Le critique

Par son activité journalistique, Gustave Roud s’est imposé comme un critique d’art et de littérature particulièrement fin. Ses articles, qui dévoilent une rare faculté d’admiration et d’étonnement, traitent en large partie de ses maîtres (Rimbaud, Novalis, Hölderlin) ou de ses amis romands (Ramuz, Chappaz, Auberjonois), tout en excursionnant parfois vers des artistes plus inattendus sous sa plume (Breton, Dickinson, Leskov).

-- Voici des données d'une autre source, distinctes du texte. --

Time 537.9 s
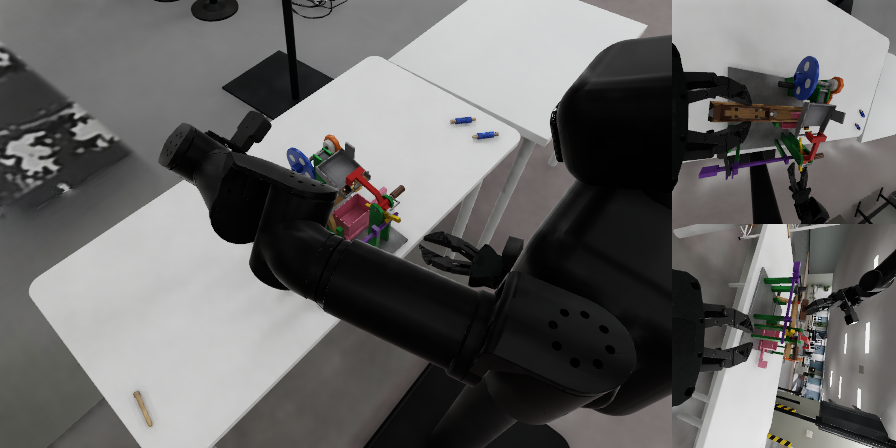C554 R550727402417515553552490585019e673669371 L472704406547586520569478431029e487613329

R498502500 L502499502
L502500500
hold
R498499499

Sur un ton humble mais toujours fervent, Roud interroge en profondeur des œuvres qui trouvent en lui des résonances existentielles et spirituelles marquantes. Privilégiant une approche esthétique et thématique, sans dissocier l’œuvre du sujet qui s’y figure, Roud s’intéresse aux expériences poétiques d’autrui à partir des préoccupations qui sont les siennes : des motifs comme le rapport au paysage, l’inadaptation au monde ou la qualité de la « voix » sont au cœur de ses études. Empreints de son regard subjectif, ses articles déploient des conceptions artistiques singulières, et contribuent en parallèle à nourrir la poétique de l’écrivain.

Gustave Roud, Page de couverture de l’édition de Salut à quelques peintres, Bibliothèque des arts.

Orientations de lecture

Deux ouvrages, édités par Doris Jakubec et Philippe Jaccottet, permettent de découvrir l’art critique de Gustave Roud : l’un regroupe ses principaux articles sur la littérature (Lectures, Éd. de l’Aire, 1988), l’autre sur la peinture (Salut à quelques peintres, La Bibliothèque des Arts, 1999). Quant aux textes sur Ramuz, qui a fait l’objet d’un intérêt constant pour Roud, ils sont réunis à part (Avec Ramuz, Éd. de l’Aire, 1985). Citons enfin, parmi les articles les plus élaborés, celui consacré à la figure d’un « Rimbaud paysan » (Vues sur Rimbaud, éd. Antonio Rodriguez, Fata Morgana, 2010).